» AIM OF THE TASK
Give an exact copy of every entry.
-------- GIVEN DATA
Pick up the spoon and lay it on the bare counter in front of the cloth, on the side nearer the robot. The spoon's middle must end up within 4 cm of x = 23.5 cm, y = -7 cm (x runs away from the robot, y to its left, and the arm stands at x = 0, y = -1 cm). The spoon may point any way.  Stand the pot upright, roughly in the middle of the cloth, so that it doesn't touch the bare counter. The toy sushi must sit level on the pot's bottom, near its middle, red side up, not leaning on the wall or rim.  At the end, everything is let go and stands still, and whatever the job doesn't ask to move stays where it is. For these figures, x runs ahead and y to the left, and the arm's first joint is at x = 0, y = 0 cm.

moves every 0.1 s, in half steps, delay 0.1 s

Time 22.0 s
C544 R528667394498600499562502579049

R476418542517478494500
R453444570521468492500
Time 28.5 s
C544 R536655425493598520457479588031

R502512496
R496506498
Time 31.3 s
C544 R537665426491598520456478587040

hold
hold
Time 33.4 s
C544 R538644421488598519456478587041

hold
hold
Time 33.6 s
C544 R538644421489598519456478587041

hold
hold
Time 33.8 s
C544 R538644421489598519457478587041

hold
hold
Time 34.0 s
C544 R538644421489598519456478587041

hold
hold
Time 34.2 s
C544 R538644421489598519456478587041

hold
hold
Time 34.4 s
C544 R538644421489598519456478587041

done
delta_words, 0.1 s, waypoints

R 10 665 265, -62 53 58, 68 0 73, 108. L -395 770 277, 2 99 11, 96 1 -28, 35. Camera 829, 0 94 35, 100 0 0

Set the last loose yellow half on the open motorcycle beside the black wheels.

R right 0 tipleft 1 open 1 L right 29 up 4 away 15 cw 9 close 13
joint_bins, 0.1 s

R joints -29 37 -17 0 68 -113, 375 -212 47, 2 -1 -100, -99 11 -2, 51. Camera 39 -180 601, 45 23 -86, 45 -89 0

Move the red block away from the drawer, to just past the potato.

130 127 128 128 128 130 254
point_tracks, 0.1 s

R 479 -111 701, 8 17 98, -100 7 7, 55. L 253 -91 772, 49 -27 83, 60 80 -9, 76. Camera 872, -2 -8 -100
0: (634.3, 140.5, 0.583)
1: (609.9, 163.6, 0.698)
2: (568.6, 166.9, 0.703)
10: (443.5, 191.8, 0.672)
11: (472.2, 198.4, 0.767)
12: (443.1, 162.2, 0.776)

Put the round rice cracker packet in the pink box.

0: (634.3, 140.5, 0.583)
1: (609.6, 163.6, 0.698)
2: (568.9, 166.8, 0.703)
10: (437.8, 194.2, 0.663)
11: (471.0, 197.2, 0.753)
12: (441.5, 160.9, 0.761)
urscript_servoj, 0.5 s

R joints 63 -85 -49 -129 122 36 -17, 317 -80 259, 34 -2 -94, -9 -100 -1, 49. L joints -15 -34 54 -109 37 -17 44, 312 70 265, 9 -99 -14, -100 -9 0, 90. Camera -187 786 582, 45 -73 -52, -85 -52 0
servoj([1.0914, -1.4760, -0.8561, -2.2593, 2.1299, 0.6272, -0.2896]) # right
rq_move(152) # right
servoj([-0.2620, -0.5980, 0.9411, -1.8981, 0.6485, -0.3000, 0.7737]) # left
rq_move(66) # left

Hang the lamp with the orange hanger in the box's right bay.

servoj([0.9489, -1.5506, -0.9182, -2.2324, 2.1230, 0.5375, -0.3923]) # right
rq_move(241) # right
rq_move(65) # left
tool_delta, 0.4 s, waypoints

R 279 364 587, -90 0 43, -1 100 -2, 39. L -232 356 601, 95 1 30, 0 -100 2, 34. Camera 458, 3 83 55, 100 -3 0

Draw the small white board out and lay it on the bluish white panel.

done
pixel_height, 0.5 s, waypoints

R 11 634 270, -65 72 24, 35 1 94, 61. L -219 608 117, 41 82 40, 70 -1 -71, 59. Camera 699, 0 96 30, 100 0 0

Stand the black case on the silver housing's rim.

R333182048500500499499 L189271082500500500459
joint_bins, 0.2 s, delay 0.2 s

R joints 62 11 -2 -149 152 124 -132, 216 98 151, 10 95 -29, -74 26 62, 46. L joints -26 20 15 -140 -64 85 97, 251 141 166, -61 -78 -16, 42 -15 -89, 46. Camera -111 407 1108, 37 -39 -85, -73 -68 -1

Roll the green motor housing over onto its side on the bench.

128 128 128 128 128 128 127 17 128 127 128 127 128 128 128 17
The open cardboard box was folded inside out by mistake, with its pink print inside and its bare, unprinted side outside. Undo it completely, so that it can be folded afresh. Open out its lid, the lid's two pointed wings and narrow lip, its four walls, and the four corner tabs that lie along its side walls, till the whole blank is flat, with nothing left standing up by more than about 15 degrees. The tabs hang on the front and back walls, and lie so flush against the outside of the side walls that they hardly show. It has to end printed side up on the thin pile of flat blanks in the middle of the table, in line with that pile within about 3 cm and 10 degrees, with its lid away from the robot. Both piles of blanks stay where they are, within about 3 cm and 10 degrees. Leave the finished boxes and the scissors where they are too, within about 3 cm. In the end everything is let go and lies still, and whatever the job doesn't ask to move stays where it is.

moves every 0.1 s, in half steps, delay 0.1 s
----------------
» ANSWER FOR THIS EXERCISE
Pick up the spoon and lay it on the bare counter in front of the cloth, on the side nearer the robot. The spoon's middle must end up within 4 cm of x = 23.5 cm, y = -7 cm (x runs away from the robot, y to its left, and the arm stands at x = 0, y = -1 cm). The spoon may point any way.  Stand the pot upright, roughly in the middle of the cloth, so that it doesn't touch the bare counter. The toy sushi must sit level on the pot's bottom, near its middle, red side up, not leaning on the wall or rim.  At the end, everything is let go and stands still, and whatever the job doesn't ask to move stays where it is. For these figures, x runs ahead and y to the left, and the arm's first joint is at x = 0, y = 0 cm.

moves every 0.1 s, in half steps, delay 0.1 s

Time 22.0 s
C544 R528667394498600499562502579049

R476418542517478494500
R453444570521468492500
Time 28.5 s
C544 R536655425493598520457479588031

R502512496
R496506498
Time 31.3 s
C544 R537665426491598520456478587040

hold
hold
Time 33.4 s
C544 R538644421488598519456478587041

hold
hold
Time 33.6 s
C544 R538644421489598519456478587041

hold
hold
Time 33.8 s
C544 R538644421489598519457478587041

hold
hold
Time 34.0 s
C544 R538644421489598519456478587041

hold
hold
Time 34.2 s
C544 R538644421489598519456478587041

hold
hold
Time 34.4 s
C544 R538644421489598519456478587041

done
delta_words, 0.1 s, waypoints

R 10 665 265, -62 53 58, 68 0 73, 108. L -395 770 277, 2 99 11, 96 1 -28, 35. Camera 829, 0 94 35, 100 0 0

Set the last loose yellow half on the open motorcycle beside the black wheels.

R right 0 tipleft 1 open 1 L right 29 up 4 away 15 cw 9 close 13
joint_bins, 0.1 s

R joints -29 37 -17 0 68 -113, 375 -212 47, 2 -1 -100, -99 11 -2, 51. Camera 39 -180 601, 45 23 -86, 45 -89 0

Move the red block away from the drawer, to just past the potato.

130 127 128 128 128 130 254
point_tracks, 0.1 s

R 479 -111 701, 8 17 98, -100 7 7, 55. L 253 -91 772, 49 -27 83, 60 80 -9, 76. Camera 872, -2 -8 -100
0: (634.3, 140.5, 0.583)
1: (609.9, 163.6, 0.698)
2: (568.6, 166.9, 0.703)
10: (443.5, 191.8, 0.672)
11: (472.2, 198.4, 0.767)
12: (443.1, 162.2, 0.776)

Put the round rice cracker packet in the pink box.

0: (634.3, 140.5, 0.583)
1: (609.6, 163.6, 0.698)
2: (568.9, 166.8, 0.703)
10: (437.8, 194.2, 0.663)
11: (471.0, 197.2, 0.753)
12: (441.5, 160.9, 0.761)
urscript_servoj, 0.5 s

R joints 63 -85 -49 -129 122 36 -17, 317 -80 259, 34 -2 -94, -9 -100 -1, 49. L joints -15 -34 54 -109 37 -17 44, 312 70 265, 9 -99 -14, -100 -9 0, 90. Camera -187 786 582, 45 -73 -52, -85 -52 0
servoj([1.0914, -1.4760, -0.8561, -2.2593, 2.1299, 0.6272, -0.2896]) # right
rq_move(152) # right
servoj([-0.2620, -0.5980, 0.9411, -1.8981, 0.6485, -0.3000, 0.7737]) # left
rq_move(66) # left

Hang the lamp with the orange hanger in the box's right bay.

servoj([0.9489, -1.5506, -0.9182, -2.2324, 2.1230, 0.5375, -0.3923]) # right
rq_move(241) # right
rq_move(65) # left
tool_delta, 0.4 s, waypoints

R 279 364 587, -90 0 43, -1 100 -2, 39. L -232 356 601, 95 1 30, 0 -100 2, 34. Camera 458, 3 83 55, 100 -3 0

Draw the small white board out and lay it on the bluish white panel.

done
pixel_height, 0.5 s, waypoints

R 11 634 270, -65 72 24, 35 1 94, 61. L -219 608 117, 41 82 40, 70 -1 -71, 59. Camera 699, 0 96 30, 100 0 0

Stand the black case on the silver housing's rim.

R333182048500500499499 L189271082500500500459
joint_bins, 0.2 s, delay 0.2 s

R joints 62 11 -2 -149 152 124 -132, 216 98 151, 10 95 -29, -74 26 62, 46. L joints -26 20 15 -140 -64 85 97, 251 141 166, -61 -78 -16, 42 -15 -89, 46. Camera -111 407 1108, 37 -39 -85, -73 -68 -1

Roll the green motor housing over onto its side on the bench.

128 128 128 128 128 128 127 17 128 127 128 127 128 128 128 17
The open cardboard box was folded inside out by mistake, with its pink print inside and its bare, unprinted side outside. Undo it completely, so that it can be folded afresh. Open out its lid, the lid's two pointed wings and narrow lip, its four walls, and the four corner tabs that lie along its side walls, till the whole blank is flat, with nothing left standing up by more than about 15 degrees. The tabs hang on the front and back walls, and lie so flush against the outside of the side walls that they hardly show. It has to end printed side up on the thin pile of flat blanks in the middle of the table, in line with that pile within about 3 cm and 10 degrees, with its lid away from the robot. Both piles of blanks stay where they are, within about 3 cm and 10 degrees. Leave the finished boxes and the scissors where they are too, within about 3 cm. In the end everything is let go and lies still, and whatever the job doesn't ask to move stays where it is.

moves every 0.1 s, in half steps, delay 0.1 s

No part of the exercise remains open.